The third section of the book discusses existential issues for humanity and our technology. He spends a chapter on the proliferation of false beliefs. Then he discusses whether we could upload our consciousness onto a computer, or perhaps merge with a computer, as portrayed in many works of science-fiction. (He thinks it will be much harder than often assumed.) This section uses some neuroscience language but does not make much use of his specific brain theory. Most humanists will find this section agreeable and well-written, but not original; the ideas are similar to what many other secular intellectuals say about these topics.

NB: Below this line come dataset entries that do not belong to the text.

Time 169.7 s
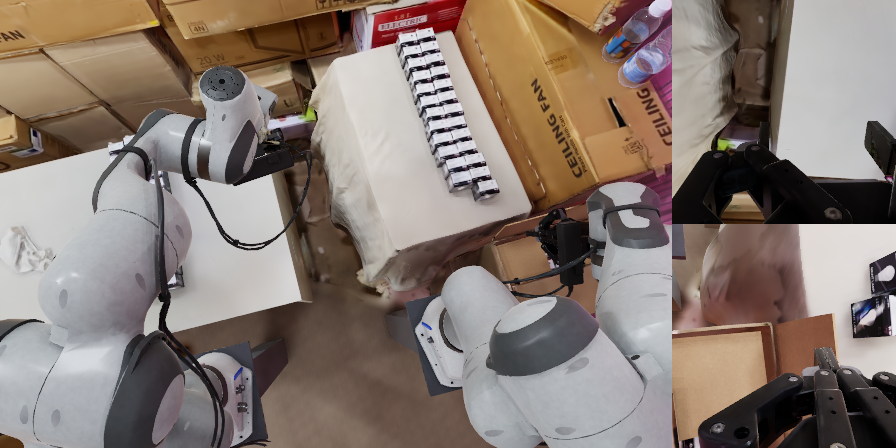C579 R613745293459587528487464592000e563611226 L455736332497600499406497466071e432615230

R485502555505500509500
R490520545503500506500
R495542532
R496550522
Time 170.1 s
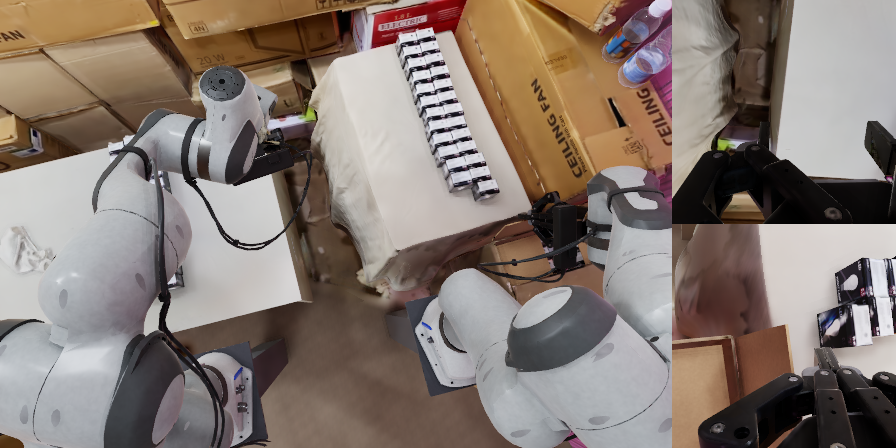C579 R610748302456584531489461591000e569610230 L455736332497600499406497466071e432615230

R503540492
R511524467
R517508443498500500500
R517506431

What can you learn from this book? Hawkins introduces some exciting ideas at the forefront of neuroscience research. Although this is my own area of research, I found the book stimulating and informative. However, I don’t agree that he’s found ‘the big picture’ in the puzzle for three reasons as follows.

First, although Hawkins calls the neocortex the engine of intelligence and disparages the ‘old brain’ at the core, the cortex is strongly and intimately interconnected with the ‘old brain,’ and it is hard to see how they could function separately. It’s perhaps more correct to think of the cortex as an add-on to the central and more primitive areas of the brain, similarly to how the many cores of a GPU greatly enhance the power of a CPU for many kinds of specific tasks but don’t function on their own.

Bird neuroscientists argue that the cortex isn’t such an efficient way to have intelligence at all. With their nut-sized brains, birds are capable of some very intelligent activities but do so entirely without a cortex, utilizing their circuitry much more efficiently. Some argue that the repeated modular organization of the cortex, with its many repeating units, is a genetically efficient way to generate during embryonic development varying amounts (in our case a lot) of general-purpose brain tissue but is not the optimal way to produce intelligence.

Second, Hawkins works hard to explain how the mini-columns may work, but only toward the end of the first section do we get a rather vague page and a half explaining how they may all be connected into a single brain by ‘voting.’ Recent recordings show that there are specific correlations between different neurons in very distant cortical areas, suggesting that circuitry across mini-columns is as important as circuitry within them.

Third, when discussing how human beings learn “predictive models” of the world, Hawkins takes for granted an individualistic framework; he speaks entirely in terms of a person’s own perceptions and feedback from the experience. He says nothing about how social learning and relationships help shape (and distort) one’s perception of the world.

While my interpretations of the data are quite different from those of the author, I found the book energizing and educational. The foreward says that it is an exhilarating book and you should not read it just before going to bed. If you are a science nerd, then I would agree.